This analysis of HIV testing behaviors among Latina women who engaged in unprotected sex indicates that the majority have been tested for HIV. The analyses also identified predictors of HIV testing including: age, provider endorsement of HIV testing, quality of the romantic relationship and known HIV status of partner. Interestingly, having health insurance, access to a regular source of care or a diagnosis of an STD did not increase the likelihood of getting tested.

Age predicted HIV testing, with the likelihood of getting tested for HIV decreasing as age increases. Low rates of testing and barriers to HIV testing in older women were previously documented in the baseline sample (Craig et al, 2012) and in other studies among Latina women in Miami (Cianelli et al, 2013).
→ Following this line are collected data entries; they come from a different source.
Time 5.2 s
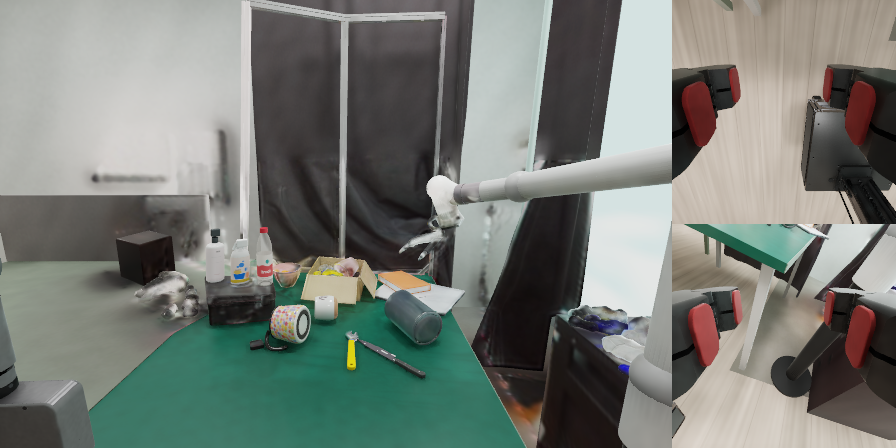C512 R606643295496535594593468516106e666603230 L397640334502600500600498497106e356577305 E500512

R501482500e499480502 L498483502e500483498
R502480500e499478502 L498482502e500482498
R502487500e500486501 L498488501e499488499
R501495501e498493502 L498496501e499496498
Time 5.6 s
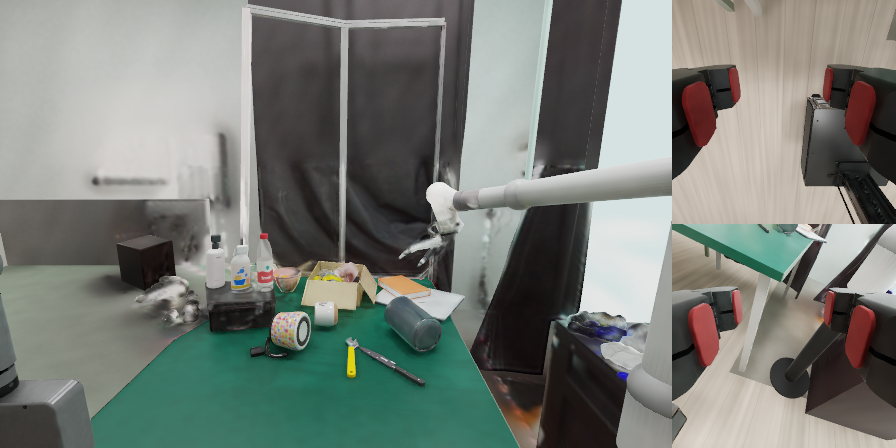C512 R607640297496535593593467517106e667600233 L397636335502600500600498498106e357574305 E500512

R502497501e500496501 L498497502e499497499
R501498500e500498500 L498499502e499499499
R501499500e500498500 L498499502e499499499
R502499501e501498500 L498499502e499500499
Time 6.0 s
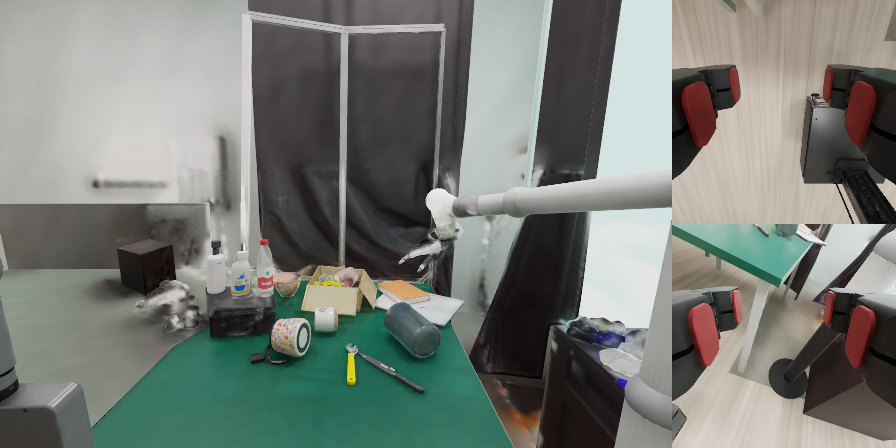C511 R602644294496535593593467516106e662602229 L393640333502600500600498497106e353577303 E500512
Specifically in Florida, newly reported HIV cases in adults 50 year old or older increased by 58% between 2003 (18.6% of total) and 2012 (29.7% of total) (Florida Department of Health, 2013c). The importance of HIV testing among sexually active older women increases due to the interplay of biological, socio-cultural and structural factors that increase their risk for HIV infection and disease progression. Biological factors include age-related vaginal thinning and dryness that cause tears in the vaginal mucosae and inmunosenescence (Grabar et al., 2004; Imai et al., 2013; Pratt et al., 2010; Simone & Appelbaum, 2008; Yung & Mo, 2003). In addition, these biological liabilities are potentiated by socio-cultural and structural factors such as: poor risk perception and knowledge of HIV transmission, less condom use, poor assessment of sexual life and risky sexual behaviors among women over 50 years old by health care providers (Lindau et al. 2007), few prevention campaigns for older Latinas, sex tourism, and new medications and devices to extend sexual life. Low HIV testing and poor risk awareness in the population 50 years old and older has resulted in late diagnoses and entry into treatment (Inungu et al., 2001).
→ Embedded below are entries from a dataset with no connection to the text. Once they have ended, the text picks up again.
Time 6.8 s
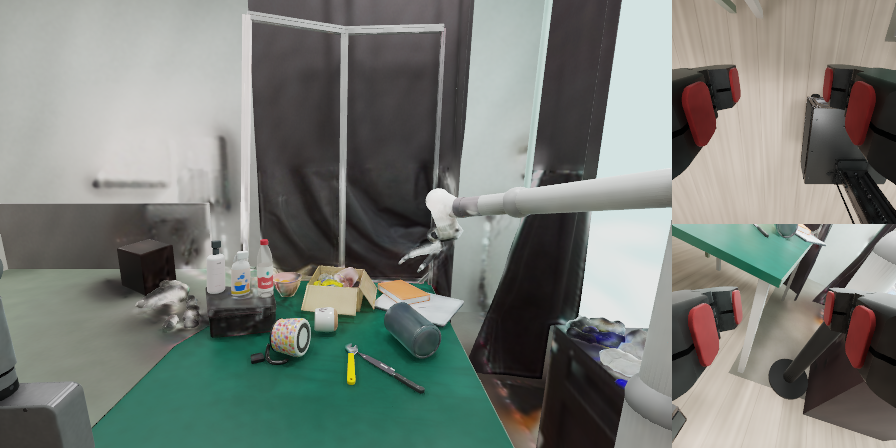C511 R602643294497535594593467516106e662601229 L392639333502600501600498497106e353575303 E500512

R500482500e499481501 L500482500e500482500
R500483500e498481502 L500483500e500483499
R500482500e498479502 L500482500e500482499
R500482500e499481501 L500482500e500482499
In accordance with the results of the baseline data (Craig et al., 2012) and previous studies among Latino (Fernández el at., 2003; Fernández el at., 2005) and other minority groups (Petroll, et al., 2009), Latina women in this sample were found to be more likely to undergo HIV testing if endorsed by a care provider, regardless of their health insurance coverage or access to a regular source of care. General compliance with medical advice in regards to HIV testing has been shown to be common among adults of most races and ethnicities (Takahashi et al., 2005) and at different levels of risk (Hudson et al., 2012). However, despite high rates of compliance with the medical advice, still, a large proportion of health care providers need to improve their adherence to the 2006 CDC guidelines of universal HIV testing, and overcome attitudinal barriers (e.g., perception that the patient would be uncomfortable, offended or refuse HIV testing) or structural barriers (e.g., competing clinical priorities, concerns about reimbursement, or language barriers) (Zheng, et al., 2014; Arya et al., 2014). The increased access to preventive services for women proposed in the Affordable Care Act, and in particular the recommendation of annual counseling and screening for HIV for all sexually active women (Institute of medicine, 2011), would positively affect Latina women, who historically have been less likely than women in other population groups to receive regular care and preventive services (Corbie-Smith et al, 2002; Fiscella et al, 2002).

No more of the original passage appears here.